Production and validation of a good manufacturing practice grade human fibroblast line for supporting human embryonic stem cell derivation and culture

Abstract

Introduction: The development of reproducible methods for deriving human embryonic stem cell (hESC) lines in compliance with good manufacturing practice (GMP) is essential for the development of hESC-based therapies. Although significant progress has been made toward the development of chemically defined conditions for the maintenance and differentiation of hESCs, efficient derivation of new hESCs requires the use of fibroblast feeder cells. However, GMP-grade feeder cell lines validated for hESC derivation are not readily available.

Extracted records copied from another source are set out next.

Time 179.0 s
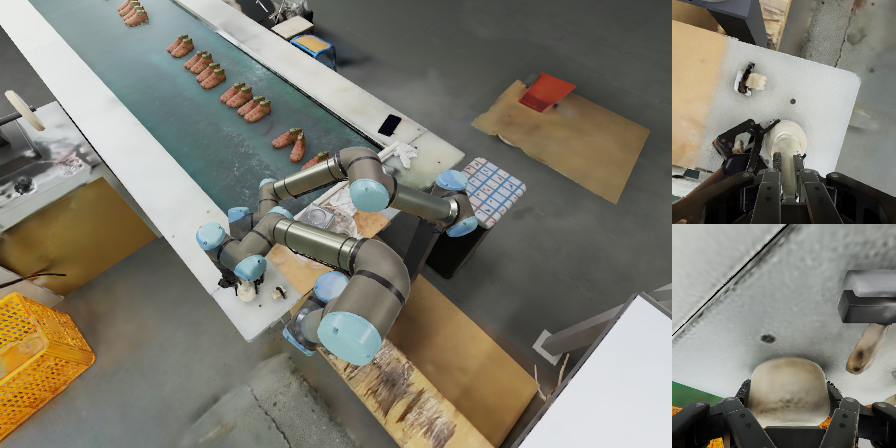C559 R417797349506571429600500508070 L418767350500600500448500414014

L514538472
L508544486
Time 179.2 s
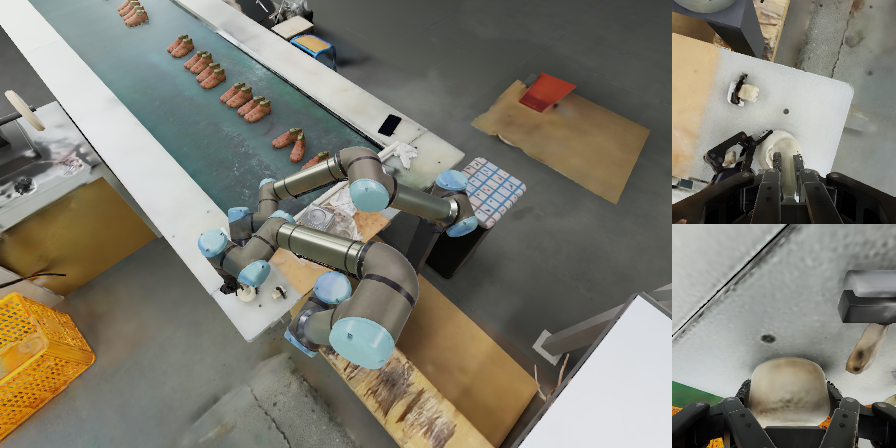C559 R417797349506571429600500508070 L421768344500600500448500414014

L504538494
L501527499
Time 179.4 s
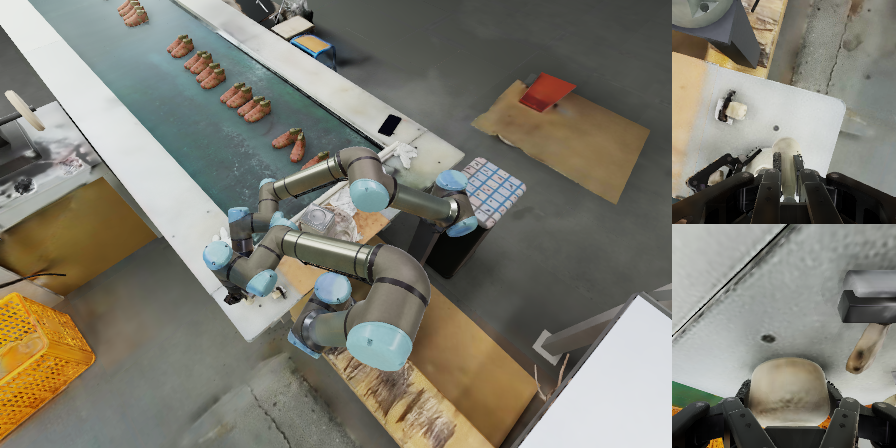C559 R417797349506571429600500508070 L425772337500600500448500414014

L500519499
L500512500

Methods: We derived a fibroblast cell line (NclFed1A) from human foreskin in compliance with GMP standards. Consent was obtained to use the cells for the production of hESCs and to generate induced pluripotent stem cells (iPSCs). We compared the line with a variety of other cell lines for its ability to support derivation and self-renewal of hESCs.

Results: NclFed1A supports efficient rates (33%) of hESC colony formation after explantation of the inner cell mass (ICM) of human blastocysts. This compared favorably with two mouse embryonic fibroblast (MEF) cell lines. NclFed1A also compared favorably with commercially available foreskin fibroblasts and MEFs in promoting proliferation and pluripotency of a number of existing and widely used hESCs. The ability of NclFed1A to maintain self-renewal remained undiminished for up to 28 population doublings from the master cell bank.

Conclusions: The human fibroblast line Ncl1Fed1A, produced in compliance with GMP standards and qualified for derivation and maintenance of hESCs, is a useful resource for the advancement of progress toward hESC-based therapies in regenerative medicine.

Figure 1

Derivation of the clinical grade fibroblast line NclFed1A. (a) A detailed description of the Quality Management System (QMS) required for processing cells to good manufacturing practice (GMP; passaging of NclFed1A). (b) Schematic showing the general processes involved in deriving a fibroblast cell line under the control of GMP. "Upstream" includes all processes that are in place before the derivation and expansion of the fibroblast line. "Downstream" refers to biosafety and functionality testing of the line.

Figure 2

Characterization of NclFed1A as fibroblasts. (a) NclFed1A has a normal fibroblast morphology. (b) Cells were positive for HFF-Cellect, a mouse monoclonal antibody derived from mice immunized with human foreskin fibroblasts (scale bar, 50 μm). (c) Cells were positive for the fibroblast marker 5B5 required for triple-helix formation in collagen (scale bar, 50 μm). (d-f) Histograms from flow cytometry showing the proportion of cells positive for (d) CD90, (e) CD166, and (f) CD44. (g) NclFed1A had a normal male karyotype. (h) The doubling time of NclFed1A was 26.7 hours; no significant difference was found between PD0, PSB, MCB, and 10 (PD10) and 28 (PD28) cell doublings from the MCB.

Figure 3

NclFed1A supports human embryonic stem cell (hESC) derivation and culture. (a) The proportion of outgrowths and hESC lines produced by using NclFed1A and MEFS (derived from CF1 and C57Bl6 strains) as feeder cells. (b) hESCs cultured on NclFed1A for 24 passages were positive for the pluripotency markers NANOG and OCT4 (scale bar, 100 μm). (c) A greater proportion of cells expressed Tra-1-60 when cultured on NclFed1A than on MRC-5 (P < 0.05); no significant difference was noted between the expression of pluripotency markers after culture on NclFed1A, iHDFn, and iMEF. (d) The expression of pluripotency markers was similar after culture on NclFed1A at PD8, PD18, and PD28; at PD38, fewer cells expressed Tra-1-81 and SSEA4 (P < 0.05). (e) hESCs cultured on NclFed1A at P15 had normal hESC morphology. (f) hESCs cultured on NclFed1A at PD38 showed signs of differentiation (arrows).

Figure 4

High-performance liquid chromatography (HPLC) analysis showing the concentration of Neu5Gc in cells cultured in xeno-free human embryonic stem cell (hESC) medium (KOSR-XF) and xeno-containing medium (KOSR). (a) The concentration of Neu5Gc in inactivated and noninactivated NclFed1A cells cultured in KOSR-XF and KOSR medium for 2 to 6 days. (b, c) The HPLC trace of Neu5Gc concentration in noninactivated NclFed1A cultured for 6 days in (b) KOSR and (c) KOSR-XF.